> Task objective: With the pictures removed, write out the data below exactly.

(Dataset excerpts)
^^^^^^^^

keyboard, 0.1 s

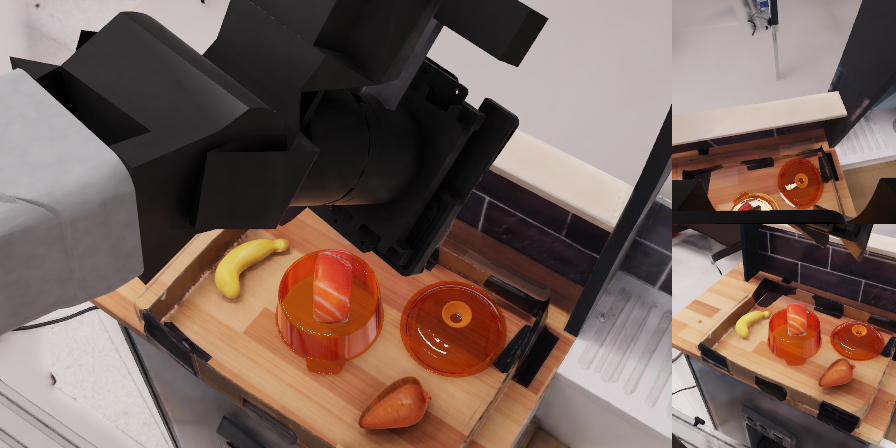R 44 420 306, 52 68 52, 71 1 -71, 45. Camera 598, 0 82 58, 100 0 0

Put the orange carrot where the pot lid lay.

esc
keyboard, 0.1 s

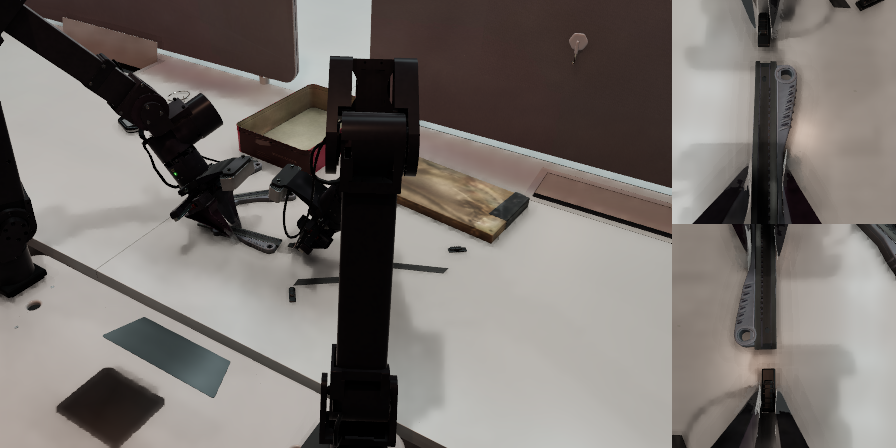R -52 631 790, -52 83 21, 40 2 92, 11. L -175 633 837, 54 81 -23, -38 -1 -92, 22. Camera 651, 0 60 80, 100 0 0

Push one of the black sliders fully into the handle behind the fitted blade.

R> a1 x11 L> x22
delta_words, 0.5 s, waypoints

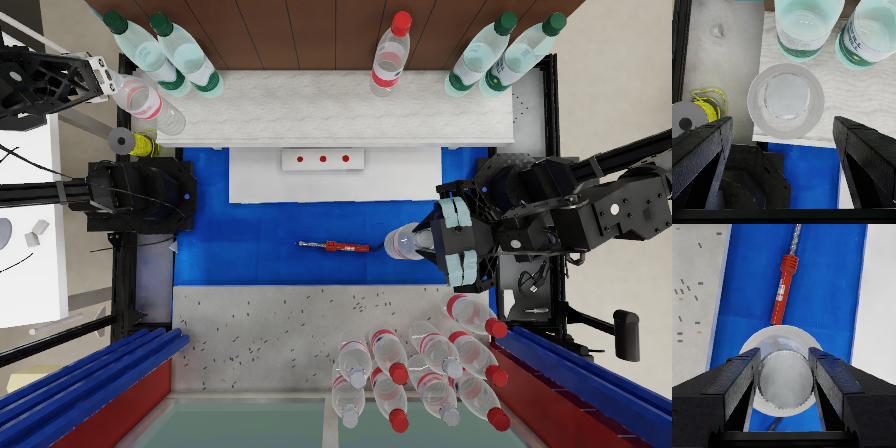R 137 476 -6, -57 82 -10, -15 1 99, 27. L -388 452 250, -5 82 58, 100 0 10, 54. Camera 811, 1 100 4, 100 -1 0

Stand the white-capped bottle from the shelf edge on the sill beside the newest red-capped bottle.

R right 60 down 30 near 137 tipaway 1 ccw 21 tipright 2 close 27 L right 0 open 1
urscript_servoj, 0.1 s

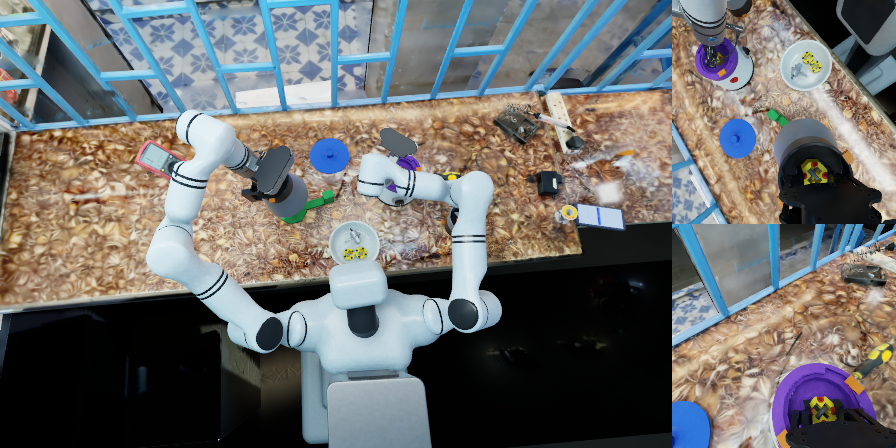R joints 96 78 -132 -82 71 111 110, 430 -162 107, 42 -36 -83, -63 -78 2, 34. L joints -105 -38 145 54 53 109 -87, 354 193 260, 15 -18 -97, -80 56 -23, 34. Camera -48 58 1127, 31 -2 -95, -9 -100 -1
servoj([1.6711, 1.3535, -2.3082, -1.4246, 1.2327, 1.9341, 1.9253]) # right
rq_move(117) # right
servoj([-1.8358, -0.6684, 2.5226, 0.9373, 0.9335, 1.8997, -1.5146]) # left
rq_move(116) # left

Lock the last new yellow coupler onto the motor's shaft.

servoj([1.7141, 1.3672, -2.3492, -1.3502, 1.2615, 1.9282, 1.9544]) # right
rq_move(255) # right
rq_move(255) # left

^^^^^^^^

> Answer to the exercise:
keyboard, 0.1 s

R 44 420 306, 52 68 52, 71 1 -71, 45. Camera 598, 0 82 58, 100 0 0

Put the orange carrot where the pot lid lay.

esc
keyboard, 0.1 s

R -52 631 790, -52 83 21, 40 2 92, 11. L -175 633 837, 54 81 -23, -38 -1 -92, 22. Camera 651, 0 60 80, 100 0 0

Push one of the black sliders fully into the handle behind the fitted blade.

R> a1 x11 L> x22
delta_words, 0.5 s, waypoints

R 137 476 -6, -57 82 -10, -15 1 99, 27. L -388 452 250, -5 82 58, 100 0 10, 54. Camera 811, 1 100 4, 100 -1 0

Stand the white-capped bottle from the shelf edge on the sill beside the newest red-capped bottle.

R right 60 down 30 near 137 tipaway 1 ccw 21 tipright 2 close 27 L right 0 open 1
urscript_servoj, 0.1 s

R joints 96 78 -132 -82 71 111 110, 430 -162 107, 42 -36 -83, -63 -78 2, 34. L joints -105 -38 145 54 53 109 -87, 354 193 260, 15 -18 -97, -80 56 -23, 34. Camera -48 58 1127, 31 -2 -95, -9 -100 -1
servoj([1.6711, 1.3535, -2.3082, -1.4246, 1.2327, 1.9341, 1.9253]) # right
rq_move(117) # right
servoj([-1.8358, -0.6684, 2.5226, 0.9373, 0.9335, 1.8997, -1.5146]) # left
rq_move(116) # left

Lock the last new yellow coupler onto the motor's shaft.

servoj([1.7141, 1.3672, -2.3492, -1.3502, 1.2615, 1.9282, 1.9544]) # right
rq_move(255) # right
rq_move(255) # left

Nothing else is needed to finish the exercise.